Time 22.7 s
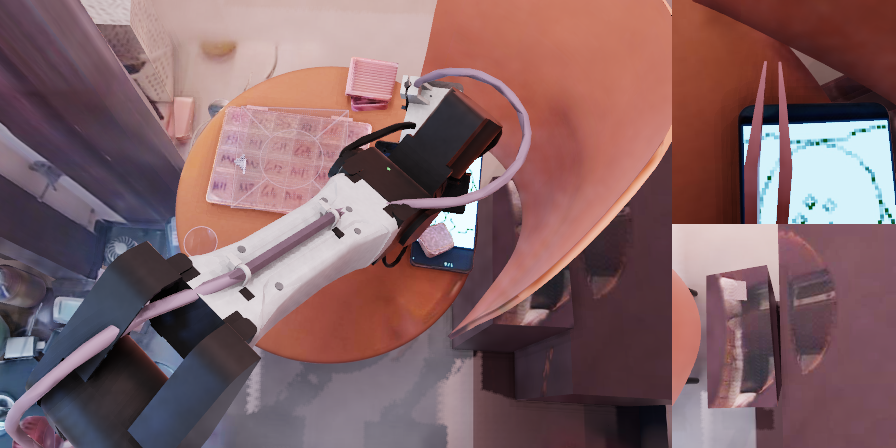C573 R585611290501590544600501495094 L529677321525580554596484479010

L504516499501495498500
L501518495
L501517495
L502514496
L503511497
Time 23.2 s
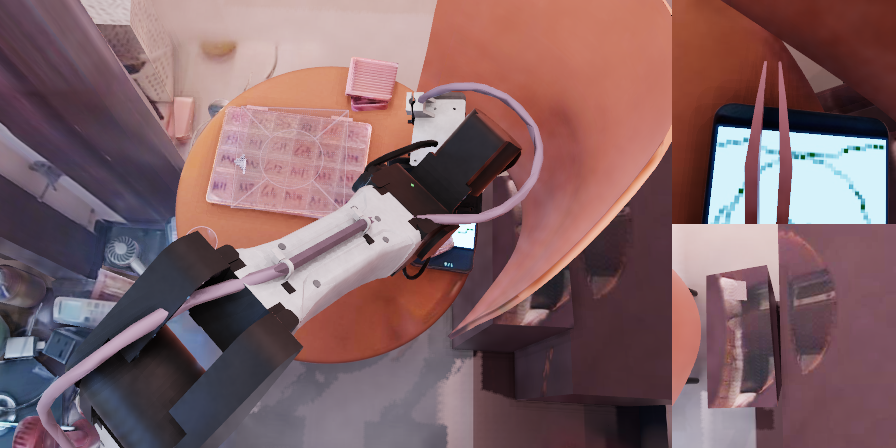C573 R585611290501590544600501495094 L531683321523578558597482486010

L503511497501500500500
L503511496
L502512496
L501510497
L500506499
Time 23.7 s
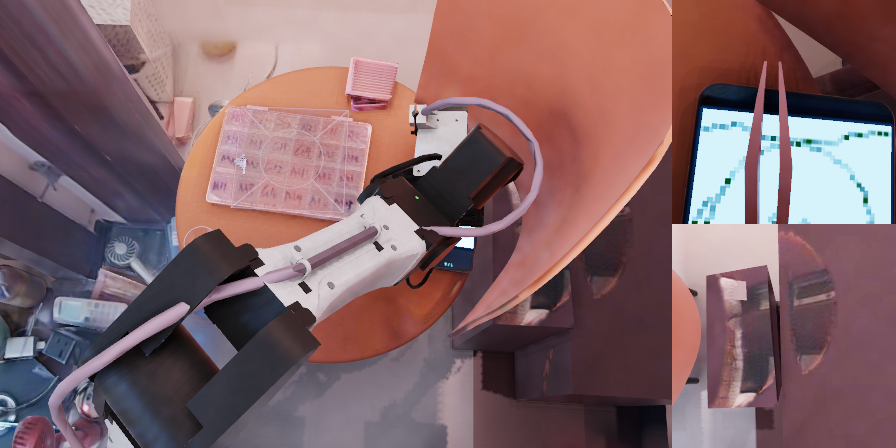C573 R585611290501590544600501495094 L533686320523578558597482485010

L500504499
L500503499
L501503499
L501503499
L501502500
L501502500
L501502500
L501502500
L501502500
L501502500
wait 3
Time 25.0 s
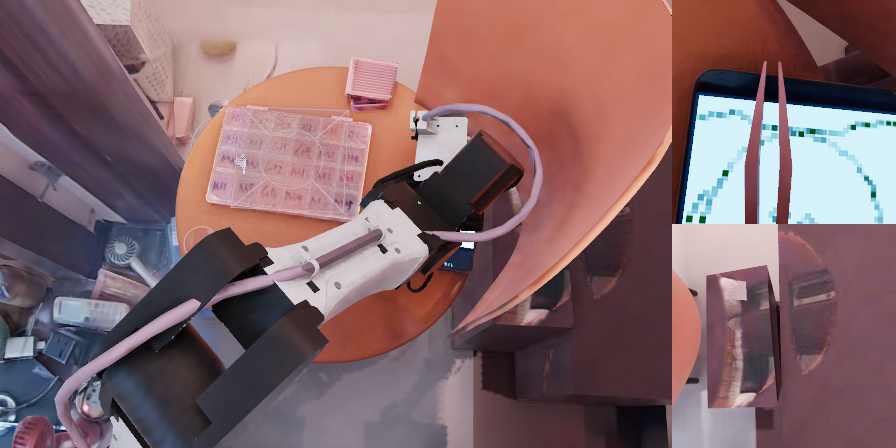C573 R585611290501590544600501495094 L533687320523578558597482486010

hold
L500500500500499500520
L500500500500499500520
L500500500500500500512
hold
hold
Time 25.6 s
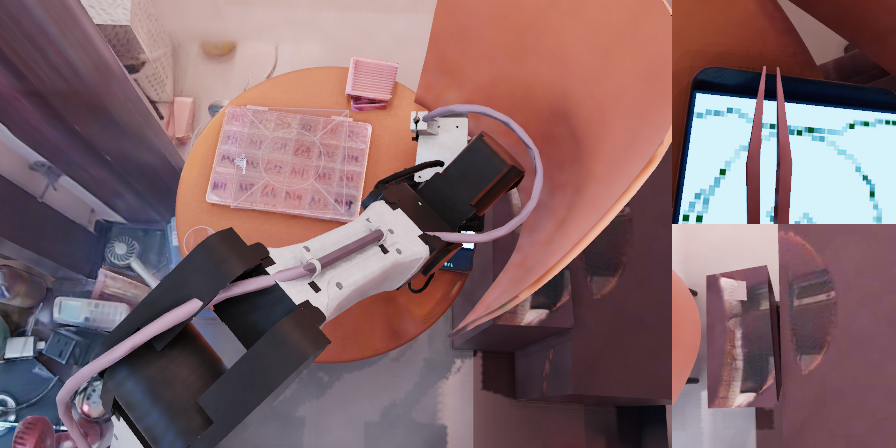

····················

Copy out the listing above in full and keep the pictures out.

Time 22.7 s
C573 R585611290501590544600501495094 L529677321525580554596484479010

L504516499501495498500
L501518495
L501517495
L502514496
L503511497
Time 23.2 s
C573 R585611290501590544600501495094 L531683321523578558597482486010

L503511497501500500500
L503511496
L502512496
L501510497
L500506499
Time 23.7 s
C573 R585611290501590544600501495094 L533686320523578558597482485010

L500504499
L500503499
L501503499
L501503499
L501502500
L501502500
L501502500
L501502500
L501502500
L501502500
wait 3
Time 25.0 s
C573 R585611290501590544600501495094 L533687320523578558597482486010

hold
L500500500500499500520
L500500500500499500520
L500500500500500500512
hold
hold
Time 25.6 s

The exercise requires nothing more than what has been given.